Dominique RENAULT  : dmn.renault@outlook.com

Article émouvant.
Je m ‘appelle Dominique RENAULT
Au début des années 1950, j’ai bien connu les sœurs Lagrange et leur frère Bernard qui était mon meilleur ami. Nous habitions au rez chaussée et elles au premier étage. En 55-56 j’étais au lycée Charles de Gaulle à Baden Baden.
Que des bons souvenirs ….
Le monde est petit …

***

 Michel Geoffroy :   michelgeoffroy@vtx.ch
 

En 1955-56, j’habitais aussi à Achern dans un petit pavillon de la cité Turenne, tout près de l’entrée de la caserne. Le mot Illenau m’était alors totalement inconnu. Les noms de Bernard et Monique Lagrange, Dominique Renault , Benoit Hurstel me rappellent de bien lointains souvenirs.
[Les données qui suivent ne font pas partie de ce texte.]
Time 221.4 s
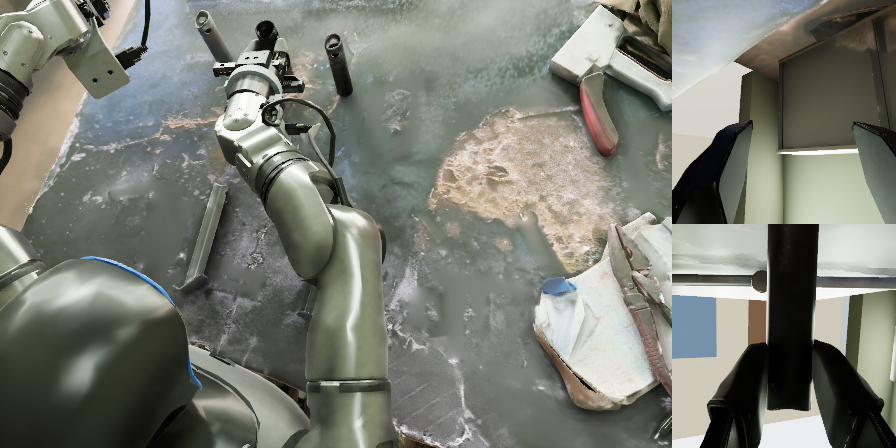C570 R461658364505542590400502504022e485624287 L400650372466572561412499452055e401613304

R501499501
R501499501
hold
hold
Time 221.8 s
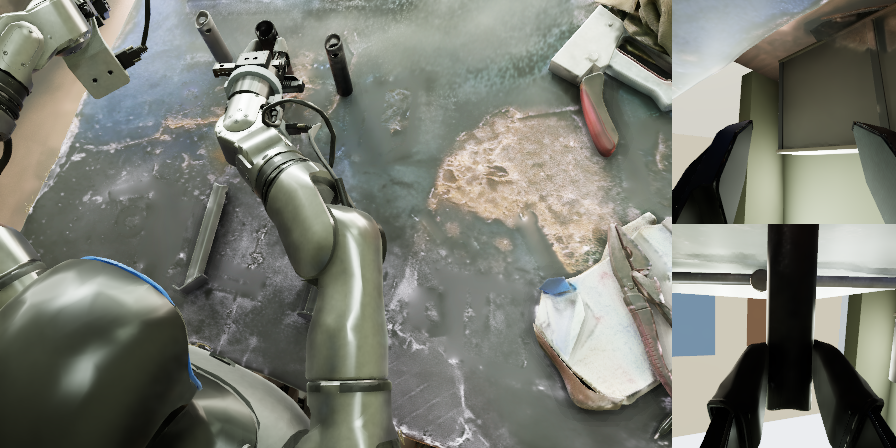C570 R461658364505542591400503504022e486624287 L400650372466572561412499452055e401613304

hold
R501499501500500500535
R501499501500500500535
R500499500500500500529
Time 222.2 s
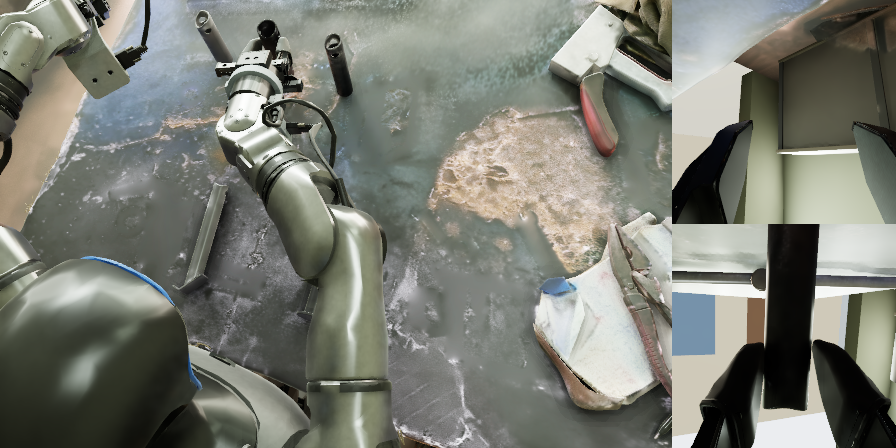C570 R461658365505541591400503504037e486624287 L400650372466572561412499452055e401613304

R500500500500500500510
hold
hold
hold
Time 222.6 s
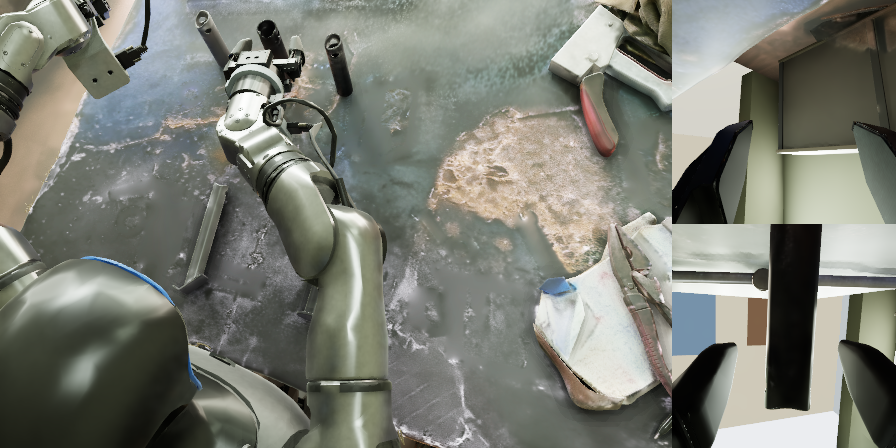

Les trajets vers Baden en bus non chauffé et une ambiance scolaire souvent crispée au lycée me reviennent à la mémoire…ainsi que l’agréable école française d’Achern et la cité Saint-Exupéry où j’ai habité pendant deux ans.
A la recherche du temps perdu?

 Lobbedez  Claude  : lobbedez.claude@dbMail.com

Je suis né à Hornberg en 1949, et je suis arrivé à Achern avec mes parents , mon frère, ma sœur en 1952.
Les cités n’étaient pas construites, l’école primaire non plus.
Mais malgré l’opacité des choses due aux non-dits de l’après guerre, mon enfance et mon adolescence restent ancrés dans ce coin d’Allemagne.

Bien à vous.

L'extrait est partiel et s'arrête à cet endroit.